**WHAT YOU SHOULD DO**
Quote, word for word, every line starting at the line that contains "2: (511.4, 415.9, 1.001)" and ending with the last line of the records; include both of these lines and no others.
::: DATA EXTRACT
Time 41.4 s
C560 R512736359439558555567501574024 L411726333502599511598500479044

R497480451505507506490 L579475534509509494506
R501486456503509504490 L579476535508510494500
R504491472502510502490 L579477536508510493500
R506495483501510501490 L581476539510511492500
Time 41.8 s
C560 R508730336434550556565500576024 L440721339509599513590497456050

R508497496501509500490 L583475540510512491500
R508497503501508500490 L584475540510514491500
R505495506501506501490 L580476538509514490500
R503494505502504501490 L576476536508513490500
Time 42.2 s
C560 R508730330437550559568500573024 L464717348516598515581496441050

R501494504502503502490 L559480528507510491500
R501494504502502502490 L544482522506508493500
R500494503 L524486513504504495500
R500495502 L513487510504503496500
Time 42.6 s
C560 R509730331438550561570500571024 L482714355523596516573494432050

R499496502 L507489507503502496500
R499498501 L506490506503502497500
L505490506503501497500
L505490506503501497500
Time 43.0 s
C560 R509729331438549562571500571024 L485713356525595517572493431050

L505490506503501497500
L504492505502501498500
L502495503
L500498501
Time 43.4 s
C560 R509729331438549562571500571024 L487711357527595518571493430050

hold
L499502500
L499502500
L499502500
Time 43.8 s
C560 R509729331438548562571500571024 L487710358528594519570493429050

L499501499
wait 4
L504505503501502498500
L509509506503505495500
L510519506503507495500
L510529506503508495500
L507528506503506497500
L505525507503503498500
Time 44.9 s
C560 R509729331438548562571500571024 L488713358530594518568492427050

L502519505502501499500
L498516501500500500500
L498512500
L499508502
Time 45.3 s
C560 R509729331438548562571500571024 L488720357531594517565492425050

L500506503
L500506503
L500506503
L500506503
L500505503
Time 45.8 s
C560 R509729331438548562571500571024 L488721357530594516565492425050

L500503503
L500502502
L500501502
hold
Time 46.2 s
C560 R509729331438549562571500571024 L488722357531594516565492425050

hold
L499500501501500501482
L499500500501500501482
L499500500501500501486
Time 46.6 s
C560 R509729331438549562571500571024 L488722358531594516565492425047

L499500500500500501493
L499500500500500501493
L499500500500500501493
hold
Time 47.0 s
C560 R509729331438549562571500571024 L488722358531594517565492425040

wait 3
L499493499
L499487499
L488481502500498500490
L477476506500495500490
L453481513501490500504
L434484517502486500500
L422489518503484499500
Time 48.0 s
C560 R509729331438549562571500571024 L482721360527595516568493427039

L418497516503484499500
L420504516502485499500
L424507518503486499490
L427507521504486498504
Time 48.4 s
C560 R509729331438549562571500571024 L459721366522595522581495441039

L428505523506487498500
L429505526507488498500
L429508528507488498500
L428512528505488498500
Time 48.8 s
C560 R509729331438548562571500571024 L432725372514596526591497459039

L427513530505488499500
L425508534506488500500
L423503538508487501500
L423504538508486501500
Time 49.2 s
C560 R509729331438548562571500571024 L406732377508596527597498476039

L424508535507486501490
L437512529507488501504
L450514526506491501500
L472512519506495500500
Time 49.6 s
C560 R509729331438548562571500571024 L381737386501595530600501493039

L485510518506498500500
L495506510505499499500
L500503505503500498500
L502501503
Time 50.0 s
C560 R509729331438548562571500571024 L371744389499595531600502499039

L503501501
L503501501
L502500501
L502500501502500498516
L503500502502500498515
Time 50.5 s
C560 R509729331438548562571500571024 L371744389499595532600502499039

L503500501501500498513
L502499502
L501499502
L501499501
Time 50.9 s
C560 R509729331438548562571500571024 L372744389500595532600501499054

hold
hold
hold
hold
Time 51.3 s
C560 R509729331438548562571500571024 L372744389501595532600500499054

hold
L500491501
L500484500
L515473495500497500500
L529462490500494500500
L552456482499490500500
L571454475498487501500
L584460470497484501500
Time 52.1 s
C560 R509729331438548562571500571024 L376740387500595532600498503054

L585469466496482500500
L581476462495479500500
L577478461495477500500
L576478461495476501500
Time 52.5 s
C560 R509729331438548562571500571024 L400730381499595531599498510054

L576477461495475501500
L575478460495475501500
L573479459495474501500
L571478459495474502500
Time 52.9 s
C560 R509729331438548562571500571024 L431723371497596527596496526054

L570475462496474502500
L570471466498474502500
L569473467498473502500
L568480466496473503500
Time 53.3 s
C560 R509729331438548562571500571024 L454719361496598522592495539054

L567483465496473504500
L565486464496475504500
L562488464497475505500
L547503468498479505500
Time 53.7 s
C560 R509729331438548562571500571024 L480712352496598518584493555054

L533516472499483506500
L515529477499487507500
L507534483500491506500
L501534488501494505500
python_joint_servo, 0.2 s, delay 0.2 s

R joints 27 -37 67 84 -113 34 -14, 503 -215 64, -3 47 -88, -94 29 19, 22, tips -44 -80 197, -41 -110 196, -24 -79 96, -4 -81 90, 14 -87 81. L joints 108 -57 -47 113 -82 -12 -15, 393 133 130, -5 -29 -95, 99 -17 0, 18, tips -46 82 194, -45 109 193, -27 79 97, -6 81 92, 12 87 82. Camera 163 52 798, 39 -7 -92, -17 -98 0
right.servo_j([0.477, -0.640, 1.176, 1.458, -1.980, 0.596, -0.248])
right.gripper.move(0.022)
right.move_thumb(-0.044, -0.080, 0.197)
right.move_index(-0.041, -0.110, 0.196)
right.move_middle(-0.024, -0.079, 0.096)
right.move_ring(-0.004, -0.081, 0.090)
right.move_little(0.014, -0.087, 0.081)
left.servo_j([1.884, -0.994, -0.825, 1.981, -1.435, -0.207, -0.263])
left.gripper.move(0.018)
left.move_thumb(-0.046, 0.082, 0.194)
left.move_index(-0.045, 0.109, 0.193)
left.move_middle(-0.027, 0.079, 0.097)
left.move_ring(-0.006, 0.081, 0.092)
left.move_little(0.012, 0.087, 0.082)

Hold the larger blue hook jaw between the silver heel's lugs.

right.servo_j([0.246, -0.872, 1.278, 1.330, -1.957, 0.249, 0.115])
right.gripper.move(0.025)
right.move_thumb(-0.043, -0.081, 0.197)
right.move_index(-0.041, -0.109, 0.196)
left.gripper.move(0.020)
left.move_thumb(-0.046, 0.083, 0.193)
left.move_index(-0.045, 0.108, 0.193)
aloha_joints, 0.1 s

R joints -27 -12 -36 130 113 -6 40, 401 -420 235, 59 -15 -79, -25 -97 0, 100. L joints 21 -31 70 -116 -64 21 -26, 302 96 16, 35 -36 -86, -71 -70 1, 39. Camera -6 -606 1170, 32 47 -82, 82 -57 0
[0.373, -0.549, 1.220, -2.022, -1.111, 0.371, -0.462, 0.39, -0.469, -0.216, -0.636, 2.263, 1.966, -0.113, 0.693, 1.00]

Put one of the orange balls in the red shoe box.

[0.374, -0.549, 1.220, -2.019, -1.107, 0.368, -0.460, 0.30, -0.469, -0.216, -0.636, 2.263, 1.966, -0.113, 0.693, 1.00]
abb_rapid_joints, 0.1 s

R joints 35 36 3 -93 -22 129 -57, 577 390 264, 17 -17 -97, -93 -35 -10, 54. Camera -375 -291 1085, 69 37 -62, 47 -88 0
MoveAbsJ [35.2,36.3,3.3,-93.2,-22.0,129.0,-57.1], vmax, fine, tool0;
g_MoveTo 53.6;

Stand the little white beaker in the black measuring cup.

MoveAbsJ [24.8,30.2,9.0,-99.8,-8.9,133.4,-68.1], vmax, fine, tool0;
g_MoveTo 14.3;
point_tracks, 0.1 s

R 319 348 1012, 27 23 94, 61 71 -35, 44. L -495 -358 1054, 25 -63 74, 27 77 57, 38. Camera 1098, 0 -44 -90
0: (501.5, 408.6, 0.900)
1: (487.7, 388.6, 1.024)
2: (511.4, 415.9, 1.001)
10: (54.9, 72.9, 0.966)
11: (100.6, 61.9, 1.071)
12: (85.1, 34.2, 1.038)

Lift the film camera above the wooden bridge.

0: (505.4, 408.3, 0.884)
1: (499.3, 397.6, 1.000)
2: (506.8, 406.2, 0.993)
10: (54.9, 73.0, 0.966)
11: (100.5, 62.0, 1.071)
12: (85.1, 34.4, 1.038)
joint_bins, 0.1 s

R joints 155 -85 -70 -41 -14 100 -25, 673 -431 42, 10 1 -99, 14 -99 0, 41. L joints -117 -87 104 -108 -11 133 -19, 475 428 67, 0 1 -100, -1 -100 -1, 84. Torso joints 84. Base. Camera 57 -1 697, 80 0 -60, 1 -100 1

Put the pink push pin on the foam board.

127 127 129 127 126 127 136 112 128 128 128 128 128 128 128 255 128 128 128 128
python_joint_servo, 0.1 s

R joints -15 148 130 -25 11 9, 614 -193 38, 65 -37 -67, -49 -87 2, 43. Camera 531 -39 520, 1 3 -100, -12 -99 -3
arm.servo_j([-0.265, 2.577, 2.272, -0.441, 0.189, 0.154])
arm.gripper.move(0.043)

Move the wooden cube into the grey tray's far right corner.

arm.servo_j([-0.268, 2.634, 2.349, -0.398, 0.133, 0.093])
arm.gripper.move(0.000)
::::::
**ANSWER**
2: (511.4, 415.9, 1.001)
10: (54.9, 72.9, 0.966)
11: (100.6, 61.9, 1.071)
12: (85.1, 34.2, 1.038)

Lift the film camera above the wooden bridge.

0: (505.4, 408.3, 0.884)
1: (499.3, 397.6, 1.000)
2: (506.8, 406.2, 0.993)
10: (54.9, 73.0, 0.966)
11: (100.5, 62.0, 1.071)
12: (85.1, 34.4, 1.038)
joint_bins, 0.1 s

R joints 155 -85 -70 -41 -14 100 -25, 673 -431 42, 10 1 -99, 14 -99 0, 41. L joints -117 -87 104 -108 -11 133 -19, 475 428 67, 0 1 -100, -1 -100 -1, 84. Torso joints 84. Base. Camera 57 -1 697, 80 0 -60, 1 -100 1

Put the pink push pin on the foam board.

127 127 129 127 126 127 136 112 128 128 128 128 128 128 128 255 128 128 128 128
python_joint_servo, 0.1 s

R joints -15 148 130 -25 11 9, 614 -193 38, 65 -37 -67, -49 -87 2, 43. Camera 531 -39 520, 1 3 -100, -12 -99 -3
arm.servo_j([-0.265, 2.577, 2.272, -0.441, 0.189, 0.154])
arm.gripper.move(0.043)

Move the wooden cube into the grey tray's far right corner.

arm.servo_j([-0.268, 2.634, 2.349, -0.398, 0.133, 0.093])
arm.gripper.move(0.000)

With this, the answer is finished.